At Work • Like at home, it helps to have a support system at work. • Having support can make the difference between enjoying a job and feeling constant stress due to role conflicts. • Examples: lunch with coworkers; after work activities.
Family-Friendly Policies • Employers know that their employees have personal lives and family obligations. • Although employers can’t let employees have unlimited time off to deal with problems, some have introduced family-friendly policies that make it easer for employees to balance their lives.
Family-Friendly Policies • Flexible work hours. • Some companies have introduced flextime, a system that allows workers to choose when they will begin and end their working day. • This allows parents to build their workday around their children’s schedules.
Compressed schedules. • An employee who works a compressed workweek might work four ten-hour days and have three days off. This is often used in hospitals and in schools and universities during the summer months.
On-site child care. • Companies that provide on-site child care facilities make it possible for employees to stay close to their children while they work. Parents can visit their children during their lunch break, and they are on hand if there is any kind of emergency.
Job sharing. • Under this system, two part-time employees share one full-time job. They split the hours and the pay. One might work in the morning and the other in the afternoons, or might work two day one week and three the next. • The offers flexibility to people who don’t need or want to work full time.
Telecommuting. • Technology makes it possible for some employees to telecommute or work from home using communication links to their job. • These links include the telephone, fax, email or computers.
It is ideal for people who don’t need daily face-to-face contact with coworkers. It offers flexible work hours and saves travel time. It also saves gas expenses.
Family and medical leave. • Companies with more than 50 employees are required by law to allow workers to take time off to deal with family and medical emergencies. These include up to 12 weeks of leave for sick workers, a birth or the adoption of a child, or to care for a sick family member.
Employers are not required to pay employees during this time off. • The employees have the assurance that they will have a job when they return to work.
In the Community • Friends and neighbors often join together for mutual support and assistance. Ex: one parent who waits with small children for the bus. • Many communities offer programs and support to help families balance their multiple roles.
Some schools and places of worship offer after-school programs for children as well as family activities that encourage family members to draw closer. • Some community service organizations also arrange for supervised after-school programs.
Help with caring for older family members may also be available from the community. • Some communities have day care centers for seniors, offering lunches and a range of activities and outings .
For older people who can’t get out, Meals on Wheels provides daily hot lunches. • Social service agencies can arrange for other needed care.

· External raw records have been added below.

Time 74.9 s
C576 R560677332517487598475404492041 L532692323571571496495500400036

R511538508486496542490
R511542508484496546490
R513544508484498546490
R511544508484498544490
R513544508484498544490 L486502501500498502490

Regaining Lost Balance • Everyone experience role conflicts and loses balance from time to time. • If you find that one of your roles is taking too much time and energy and is spilling over into other important roles, try to keep things in perspective.
Remember that you don’t have to be perfect. • Use your support system. • Reexamine your priorities and look fro ways to regain the balance in your life • The more you practice maintaining balance, the easier you will find it becomes.
Summary • Role conflicts occur when one role spills over into another. • Difficult situations, unrealistic expectations and overcommitment increase role conflicts.
An internal sense of balance helps you to manage multiple roles. • To achieve balance, try to set priorities, manage your time, and reduce stress. • Support systems are available to help people manage multiple roles.
In the workplace, family-friendly policies help employees balance work and family life.